Todos os sujeitos participaram dos três protocolos de VNIPP sob imersão, com um intervalo de aplicação de pelo menos 24 h, e uma sequência definida através de randomização em blocos, como mostra a Figura 1. Os protocolos tiveram duração de 20 min e foram assim designados: controle - em respiração espontânea, em repouso e sem suporte ventilatório; CPAP5 - uso de CPAP de 5 cmH2O, de acordo com Reis et al.19; e CPAP10 - uso de CPAP de 10 cmH2O, conforme Bellone et al.20 Durante sua aplicação, foram avaliadas as variáveis FC, SpO2, CVF, VEF1, relação VEF1/CVF, PEFR e FEF25-75% nos seguintes momentos: antes da imersão em água (pré-imersão); 10 min após a imersão em água; e 10 min após os 20 min de duração dos protocolos (ou seja, 40 min após o início dos protocolos; Figura 1).
Os resultados foram expressos como médias e desvios-padrão. A normalidade dos dados foi verificada por meio do teste de Shapiro-Wilk, sendo que todas as variáveis analisadas apresentaram distribuição normal. Os dados foram analisados utilizando ANOVA de uma via para medidas repetidas e, quando apropriado, o teste post hoc de Fisher. Foram considerados significantes os valores com p < 0,05. O programa GraphPad Prism, versão 6.01 (GraphPad Inc., San Diego, CA, EUA) foi utilizado para as análises estatísticas e a confecção das figuras.

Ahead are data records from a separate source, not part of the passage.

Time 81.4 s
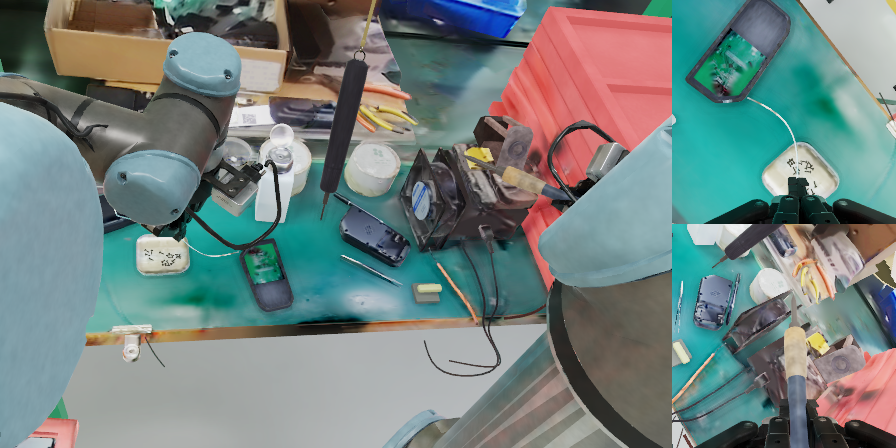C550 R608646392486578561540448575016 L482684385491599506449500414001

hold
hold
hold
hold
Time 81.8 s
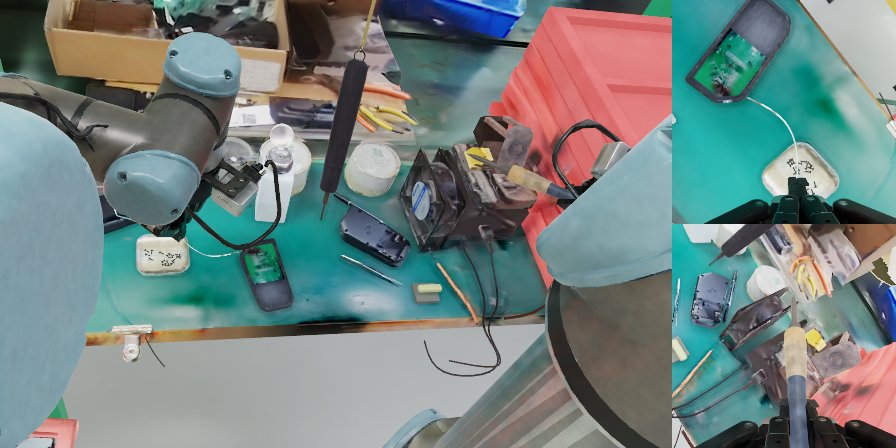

Das 15 voluntárias avaliadas, 2 foram excluídas por apresentarem alterações espirométricas na avaliação inicial (n = 1) e por não comparecerem a todas as etapas da coleta de dados (n = 1). Ao final, participaram do estudo 13 voluntárias, com média de idade de 23,6 ± 5,5 anos. As características antropométricas, assim como os parâmetros cardiovasculares e respiratórios avaliados antes da aplicação dos protocolos estavam dentro do limite da normalidade para idade e gênero (Tabela 1).
Tabela 1 Avaliação física, respiratória e cardiovascular inicial dos sujeitos avaliados (n = 13).a
Parâmetros | Resultados |
---|---|
Idade, anos | 23,6 ± 5,5 |
Estatura, m | 1,60 ± 0,02 |
Peso, kg | 63,7 ± 11,6 |
IMC, kg/m2 | 23,6 ± 3,5 |
FC, bpm | 76,2 ± 6,4 |
PAS, mmHg | 120,5 ± 8,6 |
PAD, mmHg | 71,9 ± 7,7 |
SpO2, % | 98,4 ± 0,8 |
PImáx, cmH2O | 98,5 ± 26,3 |
PEmáx, cmH2O | 103,1 ± 26,5 |
CVL, l | 3,3 ± 0,3 |
CVL, % do previsto | 82,2 ± 3,0 |
CVF, l | 3,9 ± 0,6 |
CVF, % do previsto | 98,9 ± 11,4 |
VEF1, l | 3,5 ± 0,5 |
VEF1, % do previsto | 99,9 ± 10,7 |
VEF1/CVF | 0,9 ± 0,1 |
VEF1/CVF, % | 98,0 ± 7,0 |
PEFR, l/min | 8,4 ± 1,7 |
PEFR, % do previsto | 106,2 ± 16,3 |
FEF25-75%, l/min | 4,4 ± 1,1 |
FEF25-75%, % do previsto | 95,2 ± 19,9 |
IMC: índice de massa corpórea; PAS: pressão arterial sistólica; PAD: pressão arterial diastólica; CVL: capacidade vital lenta; PEFR: peak expiratory flow rate (taxa de pico de fluxo expiratório). aValores expressos em média ± dp.
Após 10 min de imersão em água, todos os indivíduos apresentaram uma redução de CVF e VEF1, sugerindo uma alteração restritiva do padrão pulmonar pela imersão, conforme previamente observado por Vepo et al.9 Essa redução seguiu-se após 10 min da aplicação do protocolo controle e também após a aplicação do protocolo CPAP5. No entanto, essas alterações foram normalizadas com a aplicação do protocolo CPAP10 (Figura 2).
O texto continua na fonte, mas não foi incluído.